Twenty-three percent of the global TB burden is ascribed to lineage 2 strains, which are mainly distributed across East Asia and have been associated with drug resistance, hypervirulence, and high transmissibility [29]. The prevalent TB bacteria in the Yi ethnic group were lineage 2 (all Beijing genotype (lineage 2.2)), accounting for 75.21% of cases in this study, which is close to the average level of China (70%) [30]. However, lineage 2 was not the major contributor for drug resistance in our study, which was consistent with the conclusion of another study conducted in southern China [31]. More research is required to clarify the underlying reasons for the lack of association of lineage 2 with the prevalence of drug resistance TB in the Yi ethnic group.

5. Conclusions

In summary, the prevalent strains in the Yi ethnic group belonged to lineage 2, and our efforts to mitigate the impacts of TB should be focused on this genotype. The Yi ethnic group are facing a serious situation of DR-TB. Re-treatment patients were at high risk of MDR/RR-TB and pre-XDR-TB. Measures should be taken to reduce acquired drug resistance during treatment through standardizing therapy and management of patients. Women and referred patients were more susceptible to pre-XDR-TB. Those key populations should receive more attention in the management of TB. The drug-resistant strain was not found in the elderly (≥65 years of age). HIV coinfection and lineage 2 were not found to be significantly associated with drug-resistant TB. Whole-genome sequencing, as the most promising tool for predicting drug resistance and analysing genetic diversity, should be used to guide the design of treatment regimens and tailor public interventions.

Data Availability

The raw sequence data reported in this paper have been deposited in the Genome Sequence Archive (Genomics, Proteomics & Bioinformatics 2021) in the National Genomics Data Center (Nucleic Acids Res 2022), China National Center for Bioinformation/Beijing Institute of Genomics, Chinese Academy of Sciences (GSA: CRA008002), and are publicly accessible at https://ngdc.cncb.ac.cn/gsa.

Conflicts of Interest

The authors declare no competing interests.

Acknowledgments

We thank the tuberculosis public health teams in the Liangshan Yi Autonomous Prefecture Center for Disease Control and Prevention (Liangshan CDC) and Butuo County People’s Hospital.

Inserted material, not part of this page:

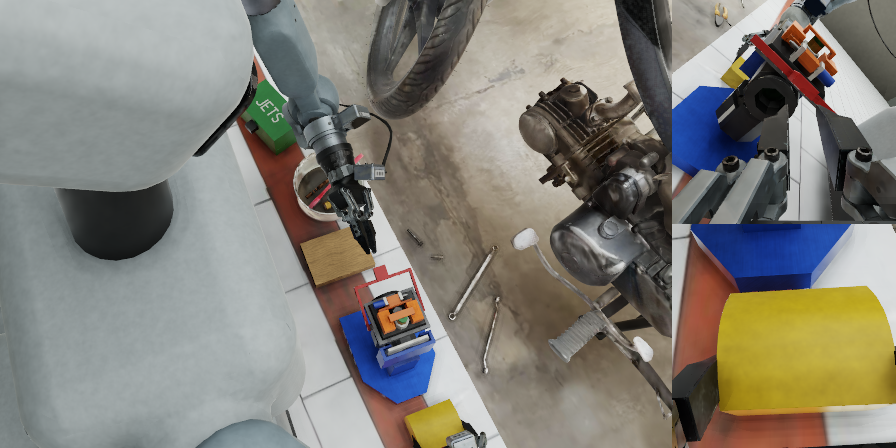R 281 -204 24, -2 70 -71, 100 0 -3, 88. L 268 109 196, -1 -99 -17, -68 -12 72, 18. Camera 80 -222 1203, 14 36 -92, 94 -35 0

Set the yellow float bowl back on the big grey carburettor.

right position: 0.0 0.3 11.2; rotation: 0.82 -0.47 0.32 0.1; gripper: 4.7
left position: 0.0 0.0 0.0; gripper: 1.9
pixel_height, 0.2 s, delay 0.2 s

The authors would like to thank Dr. Su Ling (Sichuan Center for Disease Control and Prevention, Sichuan CDC) for editing the manuscript prior to submission. This work was funded by the National Science and Technology Major Project of China (2018ZX10715-003), the National Natural Science Foundation of China (32070135), and the Natural Science Foundation of Sichuan Province (2022NSFSC1547).